Indeed, in the lead-up to the trial, Trump’s surrogates sought to portray the charges — 34 felony counts of falsifying business documents — as technical bookkeeping violations with no discernible victim. It’s a stark contrast to the prosecution’s narrative, which frames the case as a scheme to perpetrate election interference by covering up a sex scandal in the final weeks of the 2016 campaign.

Of course, not all lawyers fit the mold described by Davidoff and Dunkum. But as Trump himself recently acknowledged, jury selection is a game of luck, in which lawyers for both sides try to assess the predilections of strangers based on a few questions in court and some quick research into their backgrounds.

In run-of-the-mill cases, both prosecutors and defense teams often weed out fellow lawyers from the jury pool — or even prospective jurors with lawyers in their families.
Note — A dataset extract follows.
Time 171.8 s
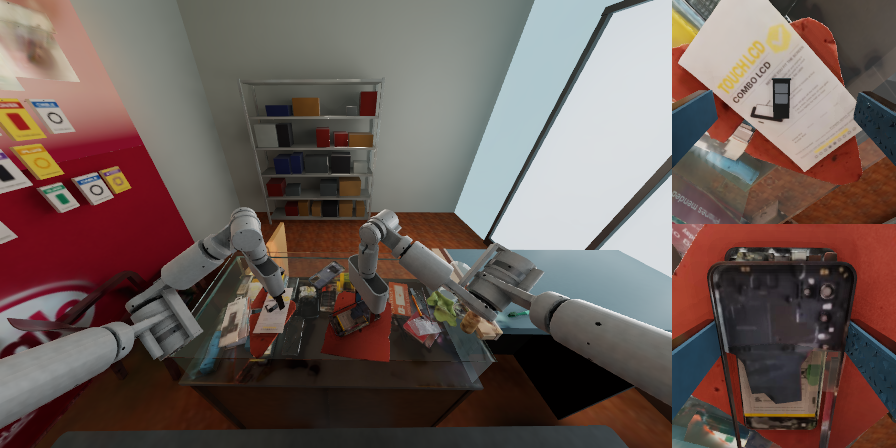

A common worry is that people with legal expertise will do their own legal analysis, rather than following the judge’s instructions.

One of the lawyers on Trump’s jury, the civil litigator, signaled during jury selection that he was well aware of that concern.

“I’m a litigator,” he said, “so I take the law seriously, and I take judges’ instructions very seriously.”

Apparently that was good enough for Trump’s team and Manhattan prosecutors. On Tuesday, both sides used several of their “peremptory strikes” — which allow them to exclude some prospective jurors without providing a reason — but did not strike either the civil litigator or the corporate lawyer.

Though lawyers on juries are held to the same standards as anyone else — a vow to consider only the evidence they see in the courtroom, and to follow the instructions given by the judge — their presence on other criminal juries has caused headaches. That’s because their fellow jurors often view them as experts on the proceedings and follow their lead.

“I typically don’t leave lawyers on a panel unless I’m one thousand percent confident that they would lean toward my client, because they will have such a strong leadership position in a jury,” Dunkum said.

For example, a juror who sat on the trial of several members of the far-right Oath Keepers organization who stormed the Capitol on Jan. 6, 2021, revealed that a lawyer on the panel helped lead deliberations and even summarized the judge’s complicated instructions at the end of the case. Defense lawyers for several of those convicted groused about the dynamic but had little recourse after the verdict.

Lawyers — or aspiring ones — can also plant landmines by misinstructing their fellow jurors.

In one widely publicized episode from the 1980s, a juror about to enter law school helped persuade colleagues on a Washington federal court jury to return a $2 million defamation verdict against The Washington Post over an article suggesting nepotism by the then-president of Mobil Oil, William Tavoulareas.

After the verdict, the American Lawyer magazine reported that the foreperson of the jury had managed to convince several fellow jurors that the Post had a legal duty to prove its story true, even though the judge had instructed the jurors that the legal burden was actually on Tavoulareas to prove the story false.

The judge later overturned the verdict, and a federal appeals court eventually upheld that decision, effectively ending the case.

Josh Gerstein and Kyle Cheney contributed to this report.